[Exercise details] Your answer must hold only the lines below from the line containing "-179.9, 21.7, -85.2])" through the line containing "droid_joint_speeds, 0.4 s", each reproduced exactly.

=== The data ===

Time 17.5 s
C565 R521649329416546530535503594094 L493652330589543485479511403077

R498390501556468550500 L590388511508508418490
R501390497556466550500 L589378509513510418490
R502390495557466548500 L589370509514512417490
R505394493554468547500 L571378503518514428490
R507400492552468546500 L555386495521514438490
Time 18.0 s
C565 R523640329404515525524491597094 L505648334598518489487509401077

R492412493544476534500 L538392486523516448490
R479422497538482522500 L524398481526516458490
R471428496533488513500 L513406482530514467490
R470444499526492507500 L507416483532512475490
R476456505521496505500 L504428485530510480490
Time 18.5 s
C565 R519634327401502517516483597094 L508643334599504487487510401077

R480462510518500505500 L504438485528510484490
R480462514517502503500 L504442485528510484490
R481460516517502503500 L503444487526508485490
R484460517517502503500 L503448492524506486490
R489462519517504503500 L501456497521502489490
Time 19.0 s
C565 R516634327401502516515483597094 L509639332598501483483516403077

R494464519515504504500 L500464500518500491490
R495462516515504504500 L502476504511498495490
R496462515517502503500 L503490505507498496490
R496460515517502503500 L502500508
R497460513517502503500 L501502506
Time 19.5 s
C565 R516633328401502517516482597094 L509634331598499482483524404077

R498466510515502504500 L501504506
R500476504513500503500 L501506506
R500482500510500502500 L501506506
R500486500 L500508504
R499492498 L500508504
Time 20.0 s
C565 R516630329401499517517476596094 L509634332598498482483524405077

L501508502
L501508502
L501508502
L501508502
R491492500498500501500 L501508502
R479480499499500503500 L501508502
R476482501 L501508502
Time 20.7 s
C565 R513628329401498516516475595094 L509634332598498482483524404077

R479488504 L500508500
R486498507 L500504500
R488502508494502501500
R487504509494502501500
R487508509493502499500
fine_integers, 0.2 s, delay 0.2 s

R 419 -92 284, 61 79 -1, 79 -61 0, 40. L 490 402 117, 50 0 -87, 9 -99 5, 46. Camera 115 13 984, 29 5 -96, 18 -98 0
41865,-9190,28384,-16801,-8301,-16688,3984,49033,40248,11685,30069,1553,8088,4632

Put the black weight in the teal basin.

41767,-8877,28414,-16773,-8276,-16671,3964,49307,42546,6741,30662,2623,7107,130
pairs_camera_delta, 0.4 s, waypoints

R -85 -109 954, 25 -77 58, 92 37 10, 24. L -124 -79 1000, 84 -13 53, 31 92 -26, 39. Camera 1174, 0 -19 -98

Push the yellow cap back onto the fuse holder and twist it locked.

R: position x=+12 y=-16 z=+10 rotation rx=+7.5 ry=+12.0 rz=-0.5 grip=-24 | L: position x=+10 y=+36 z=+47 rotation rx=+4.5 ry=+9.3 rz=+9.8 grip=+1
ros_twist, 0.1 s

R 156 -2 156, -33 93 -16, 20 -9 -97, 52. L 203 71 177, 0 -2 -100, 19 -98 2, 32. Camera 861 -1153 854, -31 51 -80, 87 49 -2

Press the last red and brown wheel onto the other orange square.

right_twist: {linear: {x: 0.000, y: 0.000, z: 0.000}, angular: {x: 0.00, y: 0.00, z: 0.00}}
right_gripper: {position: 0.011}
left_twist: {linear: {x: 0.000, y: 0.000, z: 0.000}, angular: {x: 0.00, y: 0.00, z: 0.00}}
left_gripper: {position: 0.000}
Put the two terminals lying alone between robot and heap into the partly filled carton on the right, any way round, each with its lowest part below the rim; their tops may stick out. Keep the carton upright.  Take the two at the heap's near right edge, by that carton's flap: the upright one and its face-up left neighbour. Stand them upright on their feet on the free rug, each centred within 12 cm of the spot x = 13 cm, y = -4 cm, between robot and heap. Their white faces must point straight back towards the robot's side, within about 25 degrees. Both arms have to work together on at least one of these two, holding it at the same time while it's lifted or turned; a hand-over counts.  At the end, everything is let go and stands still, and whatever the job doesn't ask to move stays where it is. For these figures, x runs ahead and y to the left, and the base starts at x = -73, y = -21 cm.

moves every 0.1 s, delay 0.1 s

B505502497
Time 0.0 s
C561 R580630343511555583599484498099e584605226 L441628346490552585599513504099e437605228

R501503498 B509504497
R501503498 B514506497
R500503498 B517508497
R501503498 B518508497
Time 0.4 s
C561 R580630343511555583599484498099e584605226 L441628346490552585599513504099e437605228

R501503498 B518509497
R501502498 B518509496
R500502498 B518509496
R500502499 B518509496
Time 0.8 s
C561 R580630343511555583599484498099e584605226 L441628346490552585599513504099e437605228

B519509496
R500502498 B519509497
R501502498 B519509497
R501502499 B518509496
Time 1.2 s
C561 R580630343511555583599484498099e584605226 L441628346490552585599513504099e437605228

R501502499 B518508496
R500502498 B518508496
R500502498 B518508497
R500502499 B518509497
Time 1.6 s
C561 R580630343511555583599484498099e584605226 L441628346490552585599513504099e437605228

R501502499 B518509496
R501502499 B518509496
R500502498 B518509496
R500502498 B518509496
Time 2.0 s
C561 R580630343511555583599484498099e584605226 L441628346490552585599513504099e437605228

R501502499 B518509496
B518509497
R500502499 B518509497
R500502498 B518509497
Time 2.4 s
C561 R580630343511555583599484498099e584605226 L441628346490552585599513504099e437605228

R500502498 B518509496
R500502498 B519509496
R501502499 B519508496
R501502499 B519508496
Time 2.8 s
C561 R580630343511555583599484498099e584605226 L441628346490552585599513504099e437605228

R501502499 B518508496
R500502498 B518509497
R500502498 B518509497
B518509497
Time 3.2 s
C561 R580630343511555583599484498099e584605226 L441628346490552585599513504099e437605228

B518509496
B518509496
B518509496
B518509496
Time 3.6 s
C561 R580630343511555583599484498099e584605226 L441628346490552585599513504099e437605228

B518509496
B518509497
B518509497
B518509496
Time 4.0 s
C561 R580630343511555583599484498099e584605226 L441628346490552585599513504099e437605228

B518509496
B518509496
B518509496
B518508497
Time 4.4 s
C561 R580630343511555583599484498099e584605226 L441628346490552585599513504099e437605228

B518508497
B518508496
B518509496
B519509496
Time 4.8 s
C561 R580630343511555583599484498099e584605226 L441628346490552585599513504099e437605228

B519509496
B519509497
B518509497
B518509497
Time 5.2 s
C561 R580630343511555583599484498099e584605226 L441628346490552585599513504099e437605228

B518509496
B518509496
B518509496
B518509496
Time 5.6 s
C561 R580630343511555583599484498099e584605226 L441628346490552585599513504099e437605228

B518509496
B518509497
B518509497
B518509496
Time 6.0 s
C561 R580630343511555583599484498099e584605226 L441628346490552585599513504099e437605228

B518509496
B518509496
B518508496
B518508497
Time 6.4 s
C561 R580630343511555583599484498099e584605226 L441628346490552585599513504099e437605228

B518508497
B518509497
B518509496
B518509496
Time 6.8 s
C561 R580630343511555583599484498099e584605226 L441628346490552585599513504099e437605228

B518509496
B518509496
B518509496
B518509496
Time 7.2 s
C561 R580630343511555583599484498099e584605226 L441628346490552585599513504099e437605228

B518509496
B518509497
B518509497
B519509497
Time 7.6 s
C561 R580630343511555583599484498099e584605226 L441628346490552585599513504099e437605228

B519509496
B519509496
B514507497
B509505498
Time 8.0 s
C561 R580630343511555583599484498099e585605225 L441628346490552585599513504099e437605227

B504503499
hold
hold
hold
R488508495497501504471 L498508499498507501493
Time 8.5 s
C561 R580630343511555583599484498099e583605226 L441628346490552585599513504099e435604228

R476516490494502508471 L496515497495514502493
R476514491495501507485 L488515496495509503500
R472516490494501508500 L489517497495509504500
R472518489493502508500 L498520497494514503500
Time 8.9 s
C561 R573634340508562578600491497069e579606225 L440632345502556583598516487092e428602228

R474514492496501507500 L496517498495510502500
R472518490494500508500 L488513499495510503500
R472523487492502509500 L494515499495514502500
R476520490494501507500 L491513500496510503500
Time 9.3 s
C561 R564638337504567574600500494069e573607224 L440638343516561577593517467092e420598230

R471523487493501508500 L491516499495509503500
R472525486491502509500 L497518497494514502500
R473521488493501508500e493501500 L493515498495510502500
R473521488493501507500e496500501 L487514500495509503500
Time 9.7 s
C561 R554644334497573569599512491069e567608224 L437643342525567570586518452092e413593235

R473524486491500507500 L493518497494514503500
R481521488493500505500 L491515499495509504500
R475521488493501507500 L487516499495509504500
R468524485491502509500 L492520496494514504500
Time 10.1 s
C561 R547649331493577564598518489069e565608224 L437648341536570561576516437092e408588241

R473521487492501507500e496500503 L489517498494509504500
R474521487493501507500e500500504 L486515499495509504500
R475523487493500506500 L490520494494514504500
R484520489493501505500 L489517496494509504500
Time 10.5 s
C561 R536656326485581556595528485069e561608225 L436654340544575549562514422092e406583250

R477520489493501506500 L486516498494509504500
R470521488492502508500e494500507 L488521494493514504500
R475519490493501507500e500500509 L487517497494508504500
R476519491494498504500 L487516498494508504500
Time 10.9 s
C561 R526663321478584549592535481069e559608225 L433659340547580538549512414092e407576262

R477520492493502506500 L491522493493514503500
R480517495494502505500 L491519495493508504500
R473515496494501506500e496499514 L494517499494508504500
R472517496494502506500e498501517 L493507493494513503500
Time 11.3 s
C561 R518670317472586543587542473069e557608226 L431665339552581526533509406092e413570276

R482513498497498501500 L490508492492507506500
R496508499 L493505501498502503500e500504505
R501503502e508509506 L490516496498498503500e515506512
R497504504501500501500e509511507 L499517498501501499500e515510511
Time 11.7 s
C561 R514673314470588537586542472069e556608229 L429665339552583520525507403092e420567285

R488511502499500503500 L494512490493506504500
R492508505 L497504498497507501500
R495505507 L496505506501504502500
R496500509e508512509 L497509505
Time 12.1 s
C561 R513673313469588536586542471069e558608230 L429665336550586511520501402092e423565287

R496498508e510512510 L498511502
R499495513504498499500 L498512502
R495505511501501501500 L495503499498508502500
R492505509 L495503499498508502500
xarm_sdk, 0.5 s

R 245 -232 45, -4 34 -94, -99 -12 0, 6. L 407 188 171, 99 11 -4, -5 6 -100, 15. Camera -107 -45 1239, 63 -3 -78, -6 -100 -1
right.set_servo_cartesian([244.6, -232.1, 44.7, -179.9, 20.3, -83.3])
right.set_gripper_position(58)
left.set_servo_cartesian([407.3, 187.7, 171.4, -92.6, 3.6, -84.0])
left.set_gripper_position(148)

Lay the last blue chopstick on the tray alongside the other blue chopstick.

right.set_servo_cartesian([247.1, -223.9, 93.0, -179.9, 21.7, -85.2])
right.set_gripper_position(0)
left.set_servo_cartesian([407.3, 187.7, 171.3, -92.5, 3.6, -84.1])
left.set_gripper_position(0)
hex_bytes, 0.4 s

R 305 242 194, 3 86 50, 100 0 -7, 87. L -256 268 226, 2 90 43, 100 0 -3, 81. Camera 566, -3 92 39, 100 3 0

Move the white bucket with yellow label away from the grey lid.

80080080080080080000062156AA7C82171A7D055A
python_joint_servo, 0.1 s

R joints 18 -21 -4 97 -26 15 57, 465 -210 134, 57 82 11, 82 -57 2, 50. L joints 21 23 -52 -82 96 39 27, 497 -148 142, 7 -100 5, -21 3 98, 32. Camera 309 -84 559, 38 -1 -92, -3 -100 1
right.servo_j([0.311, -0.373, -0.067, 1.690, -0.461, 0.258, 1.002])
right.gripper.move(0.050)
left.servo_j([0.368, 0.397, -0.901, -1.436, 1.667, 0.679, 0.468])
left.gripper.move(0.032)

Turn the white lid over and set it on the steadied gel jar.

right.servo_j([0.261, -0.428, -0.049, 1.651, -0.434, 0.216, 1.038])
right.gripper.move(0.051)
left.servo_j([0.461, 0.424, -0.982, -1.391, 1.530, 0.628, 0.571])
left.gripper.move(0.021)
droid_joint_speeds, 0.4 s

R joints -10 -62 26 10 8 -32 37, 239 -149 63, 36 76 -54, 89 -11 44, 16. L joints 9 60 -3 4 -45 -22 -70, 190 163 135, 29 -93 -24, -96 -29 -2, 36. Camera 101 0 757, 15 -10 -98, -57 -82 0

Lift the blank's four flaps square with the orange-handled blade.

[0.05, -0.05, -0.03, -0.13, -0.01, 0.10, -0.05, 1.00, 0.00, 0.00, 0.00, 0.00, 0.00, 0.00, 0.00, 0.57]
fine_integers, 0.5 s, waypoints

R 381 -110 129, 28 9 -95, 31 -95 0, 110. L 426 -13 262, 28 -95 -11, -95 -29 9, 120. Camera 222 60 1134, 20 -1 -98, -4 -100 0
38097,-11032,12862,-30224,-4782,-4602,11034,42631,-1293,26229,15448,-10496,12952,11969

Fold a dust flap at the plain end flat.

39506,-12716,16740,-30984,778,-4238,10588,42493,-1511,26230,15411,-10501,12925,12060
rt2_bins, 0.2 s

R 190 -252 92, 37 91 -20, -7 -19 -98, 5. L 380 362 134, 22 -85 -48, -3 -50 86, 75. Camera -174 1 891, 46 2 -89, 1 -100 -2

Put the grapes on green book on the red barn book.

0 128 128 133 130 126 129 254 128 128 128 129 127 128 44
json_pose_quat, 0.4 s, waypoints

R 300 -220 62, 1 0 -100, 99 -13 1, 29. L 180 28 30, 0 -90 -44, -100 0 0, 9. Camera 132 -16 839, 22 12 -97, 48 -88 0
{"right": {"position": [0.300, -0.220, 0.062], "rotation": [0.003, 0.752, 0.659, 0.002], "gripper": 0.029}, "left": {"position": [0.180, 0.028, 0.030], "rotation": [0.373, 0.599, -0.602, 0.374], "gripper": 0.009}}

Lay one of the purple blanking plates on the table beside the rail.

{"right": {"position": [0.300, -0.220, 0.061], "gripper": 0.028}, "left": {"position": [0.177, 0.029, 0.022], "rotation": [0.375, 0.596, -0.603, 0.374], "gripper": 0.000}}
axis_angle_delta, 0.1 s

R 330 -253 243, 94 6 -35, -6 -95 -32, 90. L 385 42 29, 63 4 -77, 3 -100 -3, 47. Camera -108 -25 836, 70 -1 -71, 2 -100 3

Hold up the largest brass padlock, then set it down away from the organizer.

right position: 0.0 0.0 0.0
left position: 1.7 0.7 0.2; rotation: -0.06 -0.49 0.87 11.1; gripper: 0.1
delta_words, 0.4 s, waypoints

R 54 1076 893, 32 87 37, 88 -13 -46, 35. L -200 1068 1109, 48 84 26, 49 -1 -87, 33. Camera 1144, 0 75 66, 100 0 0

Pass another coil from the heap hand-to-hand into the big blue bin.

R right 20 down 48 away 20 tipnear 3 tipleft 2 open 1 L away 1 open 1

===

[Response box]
right.set_servo_cartesian([247.1, -223.9, 93.0, -179.9, 21.7, -85.2])
right.set_gripper_position(0)
left.set_servo_cartesian([407.3, 187.7, 171.3, -92.5, 3.6, -84.1])
left.set_gripper_position(0)
hex_bytes, 0.4 s

R 305 242 194, 3 86 50, 100 0 -7, 87. L -256 268 226, 2 90 43, 100 0 -3, 81. Camera 566, -3 92 39, 100 3 0

Move the white bucket with yellow label away from the grey lid.

80080080080080080000062156AA7C82171A7D055A
python_joint_servo, 0.1 s

R joints 18 -21 -4 97 -26 15 57, 465 -210 134, 57 82 11, 82 -57 2, 50. L joints 21 23 -52 -82 96 39 27, 497 -148 142, 7 -100 5, -21 3 98, 32. Camera 309 -84 559, 38 -1 -92, -3 -100 1
right.servo_j([0.311, -0.373, -0.067, 1.690, -0.461, 0.258, 1.002])
right.gripper.move(0.050)
left.servo_j([0.368, 0.397, -0.901, -1.436, 1.667, 0.679, 0.468])
left.gripper.move(0.032)

Turn the white lid over and set it on the steadied gel jar.

right.servo_j([0.261, -0.428, -0.049, 1.651, -0.434, 0.216, 1.038])
right.gripper.move(0.051)
left.servo_j([0.461, 0.424, -0.982, -1.391, 1.530, 0.628, 0.571])
left.gripper.move(0.021)
droid_joint_speeds, 0.4 s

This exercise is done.